A un periodista ruso que, al conocer mi apodo de “El doctor Lenin” me hizo reportaje y tomó fotografías desde diversos ángulos, se le ocurrió aprovechar la ocasión de estar en Villavicencio para ir a Casa Verde a entrevistar a Tirofijo, eso le ocasionó la incautación de sus equipos y la expulsión del país; y a mí, meses después, ir a pasar diez días a la Escuela de Caballería en investigación, con amenazas como la de “abrirle la barriga a su mujer y echarle el feto a los perros” si no explicaba por qué aparecía yo en el mismo rollo fotográfico en que estaba Tirofijo y si no confesaba ser “el jefe encubierto del partido Comunista” y cuánto dinero recibía de Rusia. Quizás esa sea la causa de la admirable personalidad de Diego Nicolás, tu hermano. Y, algún tiempo después, cuando anuncié que publicaría esta defensa, fui secuestrado, con simple fin intimidatorio, como puedes leerlo en los diarios capitalinos El Espacio y El Bogotano del 3 de noviembre de 1975. Eso te explica por qué siempre fui reacio a publicar La Rubiera. 
   
Me pediste una reconstrucción de la audiencia de La Rubiera. En un principio me pareció cosa fácil: existen las actas de las audiencias de Villavicencio y de Ibagué, las casettes y las crónicas diarias de los periódicos, pero luego me percaté que la cosa no era tan fácil: es muy distinto pronunciar un discurso ante un auditorio, cualquiera, el que sea, en que la mímica y los cambios de voz influyen tanto; y otra leerlo en un libro, en una biblioteca, en la casa u otro lugar; pensé también que una simple transcripción lo asemeja mucho a un memorial; y que los memoriales son tan aburridos que ni los fiscales, ni los jueces, ni los magistrados, por regla general los leen, no obstante que es su obligación y que les pagan por ello… Opté entonces por hacer una tercera defensa, para el público, con todos los elementos de las dos anteriores pero sin olor a expediente, en pequeñas consideraciones que pueden leerse en cualquier orden. Al público no le interesa el folio de una declaración, sino qué me dijeron  los procesados aquella tarde en que  los conocí como las mejores gentes de la cárcel de Villavicencio.

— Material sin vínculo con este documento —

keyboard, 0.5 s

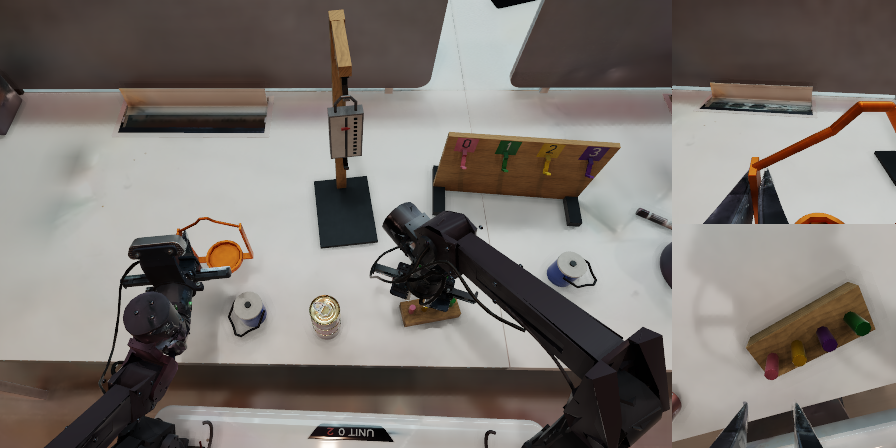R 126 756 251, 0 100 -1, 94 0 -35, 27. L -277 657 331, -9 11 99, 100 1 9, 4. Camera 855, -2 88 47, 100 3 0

El llano de esta defensa no es el de Villavicencio, ciudad de mis amores que cada vez que piso me fortalece el alma, ni el de Restrepo , ni el de Puerto López, ni el de Puerto Gaitán, ciudades ciertamente del llano donde filman las telenovelas, sino aquel en que no se divisa la Cordillera de Los Andes, aquel en que el horizonte no tiene límite, en donde el ganado no se arrea con motocicletas ni se ordeña con aparatos electromecánicos, sino que se arrea con potros salvajes, como también lo son las reses, y los vaqueros pudieran ser pares de El Cordobés, y las vacas no se ordeñan.
 Cuando me refiero a una persona del proceso en concreto le cambio el nombre.